Overview
Alan Greenspan served as Chair of the Federal Reserve from 1987 to 2006, making him one of the longest-serving Fed chairs. His tenure encompassed the 1987 crash, the dot-com bubble, and the early stages of the housing bubble, and his legacy is debated as both masterful crisis management and reckless deregulatory permissiveness.
Key Facts
- Fed Chair from August 1987 to January 2006
- Presided over the “Great Moderation” era of low inflation and steady growth
- Criticized for keeping rates too low in the early 2000s, contributing to the housing bubble
- Known for opaque “Fedspeak” communication style
Newsletter Relevance
Greenspan is the reference point for debates about Fed independence, interest rate policy, and the consequences of accommodative monetary policy.
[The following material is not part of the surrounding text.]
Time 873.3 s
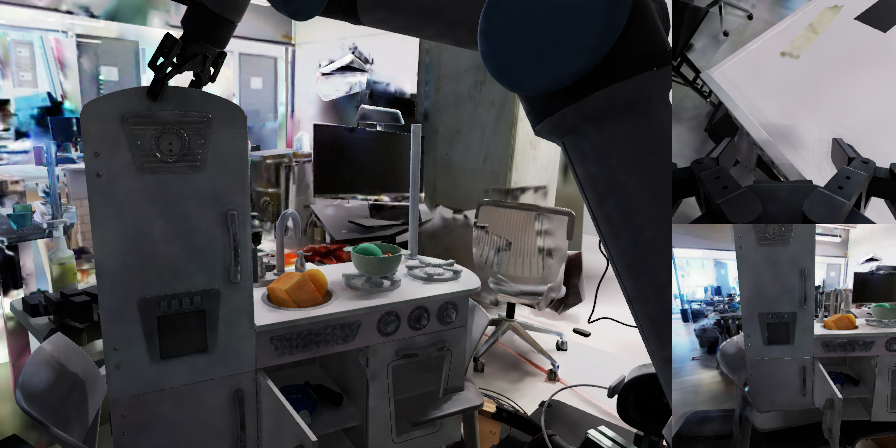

Comparisons to the Greenspan era are central to understanding Kevin Warsh’s monetary policy philosophy and the broader debate about what went wrong before 2008.
Connections
- Federal Reserve — served as chair for nearly two decades
- Kevin Warsh — Warsh served as a Fed governor during the tail end of the Greenspan-influenced era
- Paul Volcker — Greenspan’s predecessor; their contrasting approaches frame the hawk-vs-dove debate
Source Appearances
- (stub — awaiting source linkage)
Open Questions
- How does the Greenspan legacy inform current debates about the appropriate level of Fed accommodation?
- To what extent did Greenspan’s deregulatory stance contribute to the 2008 crisis vs. broader structural factors?